Brush Off

 

I've noticed that some gadgets are more useful for things other than what they were intended. Case in point (stupid phrase, but I had to use it once to find out.) baby bottle brushes.

First, if you have a baby bottle that is so milk-encrusted that it requires a brush to get it clean, your child care license is revoked. If you can't be trusted with a baby bottle, how can you be trusted with a baby?

But I digress. I have a baby bottle brush because before Ryanne was born, I offered to take care of her until she was old enough to go to a regular day care. Like all first time mothers, Tracy was loaded down with an unbelievable variety of baby products including tiny spoons, thermometers, manicure and pedicure devices and a bulbous rubber thing that resembled an abbreviated turkey baster which I never quite figured out what its supposed was. Rumor has it that they are used in hospitals to suction mucus (note to brother who once made a query on this subject) from a congested infant's nose. Totally creepy and another reason to stay away from hospitals.
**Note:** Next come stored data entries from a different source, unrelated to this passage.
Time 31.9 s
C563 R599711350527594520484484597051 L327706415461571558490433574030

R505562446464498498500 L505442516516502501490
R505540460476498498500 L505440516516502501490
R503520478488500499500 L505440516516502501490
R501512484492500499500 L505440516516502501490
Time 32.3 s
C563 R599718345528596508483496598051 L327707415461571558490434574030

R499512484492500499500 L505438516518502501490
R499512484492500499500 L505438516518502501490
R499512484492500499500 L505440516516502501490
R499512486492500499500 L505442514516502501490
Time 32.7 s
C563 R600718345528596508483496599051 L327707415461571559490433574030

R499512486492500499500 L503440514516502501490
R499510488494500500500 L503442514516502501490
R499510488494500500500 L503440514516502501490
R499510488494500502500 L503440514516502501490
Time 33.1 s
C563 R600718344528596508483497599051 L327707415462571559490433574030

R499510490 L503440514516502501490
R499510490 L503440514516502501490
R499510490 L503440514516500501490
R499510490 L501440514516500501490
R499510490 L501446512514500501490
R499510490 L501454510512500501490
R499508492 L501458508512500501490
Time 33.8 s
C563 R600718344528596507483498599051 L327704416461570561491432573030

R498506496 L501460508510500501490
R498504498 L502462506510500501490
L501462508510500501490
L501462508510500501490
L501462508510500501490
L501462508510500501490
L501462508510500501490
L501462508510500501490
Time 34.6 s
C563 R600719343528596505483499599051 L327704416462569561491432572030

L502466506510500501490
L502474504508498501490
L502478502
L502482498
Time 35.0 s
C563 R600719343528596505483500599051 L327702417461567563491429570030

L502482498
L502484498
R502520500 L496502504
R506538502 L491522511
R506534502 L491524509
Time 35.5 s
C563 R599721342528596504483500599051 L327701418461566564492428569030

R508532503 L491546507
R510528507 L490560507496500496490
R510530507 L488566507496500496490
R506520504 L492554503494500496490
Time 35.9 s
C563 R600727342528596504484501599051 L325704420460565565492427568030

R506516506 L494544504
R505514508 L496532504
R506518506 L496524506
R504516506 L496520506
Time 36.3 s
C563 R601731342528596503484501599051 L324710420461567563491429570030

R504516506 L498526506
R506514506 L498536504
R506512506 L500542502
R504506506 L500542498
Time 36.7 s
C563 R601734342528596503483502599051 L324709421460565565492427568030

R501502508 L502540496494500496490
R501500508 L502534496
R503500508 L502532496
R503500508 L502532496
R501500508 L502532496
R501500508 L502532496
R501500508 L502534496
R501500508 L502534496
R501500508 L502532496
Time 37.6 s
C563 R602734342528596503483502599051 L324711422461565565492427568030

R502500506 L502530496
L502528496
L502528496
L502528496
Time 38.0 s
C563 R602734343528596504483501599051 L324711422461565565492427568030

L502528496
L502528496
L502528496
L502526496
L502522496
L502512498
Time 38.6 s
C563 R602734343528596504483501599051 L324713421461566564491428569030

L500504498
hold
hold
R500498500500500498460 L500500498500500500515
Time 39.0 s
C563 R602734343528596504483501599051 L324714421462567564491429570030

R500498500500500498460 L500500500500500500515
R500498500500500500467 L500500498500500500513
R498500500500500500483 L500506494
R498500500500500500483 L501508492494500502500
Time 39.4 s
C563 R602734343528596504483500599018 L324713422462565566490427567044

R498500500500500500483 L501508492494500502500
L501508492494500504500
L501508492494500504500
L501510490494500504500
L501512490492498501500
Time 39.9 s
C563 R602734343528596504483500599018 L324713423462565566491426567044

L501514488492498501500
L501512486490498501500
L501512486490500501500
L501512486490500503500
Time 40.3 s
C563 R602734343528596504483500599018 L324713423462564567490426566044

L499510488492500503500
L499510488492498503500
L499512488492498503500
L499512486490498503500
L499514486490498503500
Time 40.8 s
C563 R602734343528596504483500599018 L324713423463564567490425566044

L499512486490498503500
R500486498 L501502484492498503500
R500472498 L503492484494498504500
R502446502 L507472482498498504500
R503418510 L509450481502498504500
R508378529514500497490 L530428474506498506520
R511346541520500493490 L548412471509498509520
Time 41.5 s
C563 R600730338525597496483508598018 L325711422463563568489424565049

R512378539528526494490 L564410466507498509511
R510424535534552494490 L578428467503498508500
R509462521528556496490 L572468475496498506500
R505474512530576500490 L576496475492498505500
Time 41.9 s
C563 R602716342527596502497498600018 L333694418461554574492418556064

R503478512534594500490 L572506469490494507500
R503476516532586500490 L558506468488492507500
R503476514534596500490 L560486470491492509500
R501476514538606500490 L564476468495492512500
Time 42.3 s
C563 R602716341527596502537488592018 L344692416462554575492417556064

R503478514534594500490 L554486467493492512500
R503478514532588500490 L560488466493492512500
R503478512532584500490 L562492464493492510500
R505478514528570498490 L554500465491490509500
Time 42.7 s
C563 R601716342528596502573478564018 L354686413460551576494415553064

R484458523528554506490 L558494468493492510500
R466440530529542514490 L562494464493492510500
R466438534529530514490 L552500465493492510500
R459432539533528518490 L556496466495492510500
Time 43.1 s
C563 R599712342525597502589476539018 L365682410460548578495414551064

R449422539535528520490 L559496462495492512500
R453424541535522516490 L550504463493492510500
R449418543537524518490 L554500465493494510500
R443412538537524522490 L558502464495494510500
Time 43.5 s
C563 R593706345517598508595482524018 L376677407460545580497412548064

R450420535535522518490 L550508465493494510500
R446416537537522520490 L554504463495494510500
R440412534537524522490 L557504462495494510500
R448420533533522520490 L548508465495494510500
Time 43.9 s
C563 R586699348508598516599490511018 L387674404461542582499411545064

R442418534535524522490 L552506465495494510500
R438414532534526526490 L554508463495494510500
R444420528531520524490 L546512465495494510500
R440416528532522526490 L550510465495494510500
And several bottle brushes, one of which arrived in my taking care of Ryanne package. I didn't use it for years, even after Ryanne moved beyond tippy cups, but eventually I decided there were cleaning projects it could be used for. But mostly I was wrong. The size and shape of the brush and bristles made it totally useless for cleaning grooves and tight corners, but I never gave up on it. I just couldn't bring myself to throw something away that had never accomplished a single brush type task.

Today I discovered it's perfect purpose, but this is getting way to long for a blog, so let me just take a short cut.

Dryer lint. A tale for another blog, another day.